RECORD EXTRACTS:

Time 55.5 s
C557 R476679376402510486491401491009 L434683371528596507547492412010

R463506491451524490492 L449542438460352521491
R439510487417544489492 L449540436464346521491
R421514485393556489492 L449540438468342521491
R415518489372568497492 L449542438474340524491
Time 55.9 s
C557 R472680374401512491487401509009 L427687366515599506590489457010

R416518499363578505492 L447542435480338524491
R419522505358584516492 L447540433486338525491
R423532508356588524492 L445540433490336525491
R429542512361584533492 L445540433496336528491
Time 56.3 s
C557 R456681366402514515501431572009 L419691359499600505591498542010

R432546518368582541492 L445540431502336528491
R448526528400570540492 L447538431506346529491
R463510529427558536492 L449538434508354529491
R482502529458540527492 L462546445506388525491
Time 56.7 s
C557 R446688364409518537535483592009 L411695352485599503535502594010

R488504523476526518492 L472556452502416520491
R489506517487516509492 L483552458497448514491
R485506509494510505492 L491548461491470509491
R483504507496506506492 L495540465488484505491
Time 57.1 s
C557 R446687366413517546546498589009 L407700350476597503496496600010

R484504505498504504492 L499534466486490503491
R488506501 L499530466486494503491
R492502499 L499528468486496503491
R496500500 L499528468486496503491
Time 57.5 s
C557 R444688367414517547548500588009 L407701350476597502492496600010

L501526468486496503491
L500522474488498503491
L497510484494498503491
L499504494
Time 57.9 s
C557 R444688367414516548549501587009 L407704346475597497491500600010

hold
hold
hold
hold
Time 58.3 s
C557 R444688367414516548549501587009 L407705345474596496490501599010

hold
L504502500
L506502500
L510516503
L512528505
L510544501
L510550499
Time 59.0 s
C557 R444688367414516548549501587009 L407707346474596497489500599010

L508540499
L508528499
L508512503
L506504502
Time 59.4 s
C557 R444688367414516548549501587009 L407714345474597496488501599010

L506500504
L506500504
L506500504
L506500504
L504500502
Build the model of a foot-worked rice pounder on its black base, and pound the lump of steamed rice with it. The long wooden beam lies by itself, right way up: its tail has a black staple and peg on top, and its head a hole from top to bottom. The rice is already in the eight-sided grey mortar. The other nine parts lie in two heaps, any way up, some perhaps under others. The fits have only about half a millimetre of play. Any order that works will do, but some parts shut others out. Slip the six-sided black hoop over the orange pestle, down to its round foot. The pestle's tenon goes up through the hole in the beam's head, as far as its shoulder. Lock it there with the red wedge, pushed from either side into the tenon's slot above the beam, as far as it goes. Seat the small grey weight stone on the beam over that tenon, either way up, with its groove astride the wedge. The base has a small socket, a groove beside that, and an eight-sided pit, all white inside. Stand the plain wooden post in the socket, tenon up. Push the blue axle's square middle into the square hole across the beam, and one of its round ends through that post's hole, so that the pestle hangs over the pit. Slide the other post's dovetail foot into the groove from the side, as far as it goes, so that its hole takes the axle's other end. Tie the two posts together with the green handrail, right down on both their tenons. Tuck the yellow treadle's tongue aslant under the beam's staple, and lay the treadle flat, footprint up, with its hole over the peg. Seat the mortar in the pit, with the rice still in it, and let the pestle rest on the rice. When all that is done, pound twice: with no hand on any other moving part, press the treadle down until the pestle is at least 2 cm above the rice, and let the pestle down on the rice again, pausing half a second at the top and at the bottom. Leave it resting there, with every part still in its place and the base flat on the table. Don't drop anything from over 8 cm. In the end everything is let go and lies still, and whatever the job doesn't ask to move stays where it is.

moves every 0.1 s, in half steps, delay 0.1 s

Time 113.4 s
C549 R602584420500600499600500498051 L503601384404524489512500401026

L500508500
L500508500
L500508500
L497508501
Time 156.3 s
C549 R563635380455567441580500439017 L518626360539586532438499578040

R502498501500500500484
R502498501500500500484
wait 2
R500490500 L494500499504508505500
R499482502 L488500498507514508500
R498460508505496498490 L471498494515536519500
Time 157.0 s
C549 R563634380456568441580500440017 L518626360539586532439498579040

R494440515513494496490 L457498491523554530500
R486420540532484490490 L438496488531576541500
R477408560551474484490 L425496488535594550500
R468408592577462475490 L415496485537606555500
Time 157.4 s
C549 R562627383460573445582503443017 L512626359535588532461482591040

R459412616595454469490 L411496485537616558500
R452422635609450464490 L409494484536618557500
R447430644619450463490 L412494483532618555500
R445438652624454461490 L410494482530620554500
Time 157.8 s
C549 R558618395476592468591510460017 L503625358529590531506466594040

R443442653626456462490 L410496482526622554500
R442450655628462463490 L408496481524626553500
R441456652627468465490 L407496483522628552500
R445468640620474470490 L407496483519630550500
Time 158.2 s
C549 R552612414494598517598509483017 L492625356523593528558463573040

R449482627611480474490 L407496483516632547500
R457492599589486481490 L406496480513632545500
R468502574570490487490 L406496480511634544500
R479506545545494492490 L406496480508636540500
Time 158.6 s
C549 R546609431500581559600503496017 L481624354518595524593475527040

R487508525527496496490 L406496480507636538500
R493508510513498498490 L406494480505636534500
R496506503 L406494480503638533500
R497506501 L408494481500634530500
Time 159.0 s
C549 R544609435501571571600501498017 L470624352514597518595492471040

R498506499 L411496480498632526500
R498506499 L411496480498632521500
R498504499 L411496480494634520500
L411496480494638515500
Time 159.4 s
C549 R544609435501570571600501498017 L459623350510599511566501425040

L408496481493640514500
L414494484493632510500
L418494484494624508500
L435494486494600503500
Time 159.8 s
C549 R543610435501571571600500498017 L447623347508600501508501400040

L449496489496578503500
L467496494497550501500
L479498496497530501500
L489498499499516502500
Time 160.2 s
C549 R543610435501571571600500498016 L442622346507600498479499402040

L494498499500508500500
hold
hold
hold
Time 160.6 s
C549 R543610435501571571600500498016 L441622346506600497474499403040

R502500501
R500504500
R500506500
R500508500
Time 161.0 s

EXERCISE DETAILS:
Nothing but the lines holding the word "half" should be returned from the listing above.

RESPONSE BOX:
Build the model of a foot-worked rice pounder on its black base, and pound the lump of steamed rice with it. The long wooden beam lies by itself, right way up: its tail has a black staple and peg on top, and its head a hole from top to bottom. The rice is already in the eight-sided grey mortar. The other nine parts lie in two heaps, any way up, some perhaps under others. The fits have only about half a millimetre of play. Any order that works will do, but some parts shut others out. Slip the six-sided black hoop over the orange pestle, down to its round foot. The pestle's tenon goes up through the hole in the beam's head, as far as its shoulder. Lock it there with the red wedge, pushed from either side into the tenon's slot above the beam, as far as it goes. Seat the small grey weight stone on the beam over that tenon, either way up, with its groove astride the wedge. The base has a small socket, a groove beside that, and an eight-sided pit, all white inside. Stand the plain wooden post in the socket, tenon up. Push the blue axle's square middle into the square hole across the beam, and one of its round ends through that post's hole, so that the pestle hangs over the pit. Slide the other post's dovetail foot into the groove from the side, as far as it goes, so that its hole takes the axle's other end. Tie the two posts together with the green handrail, right down on both their tenons. Tuck the yellow treadle's tongue aslant under the beam's staple, and lay the treadle flat, footprint up, with its hole over the peg. Seat the mortar in the pit, with the rice still in it, and let the pestle rest on the rice. When all that is done, pound twice: with no hand on any other moving part, press the treadle down until the pestle is at least 2 cm above the rice, and let the pestle down on the rice again, pausing half a second at the top and at the bottom. Leave it resting there, with every part still in its place and the base flat on the table. Don't drop anything from over 8 cm. In the end everything is let go and lies still, and whatever the job doesn't ask to move stays where it is.
moves every 0.1 s, in half steps, delay 0.1 s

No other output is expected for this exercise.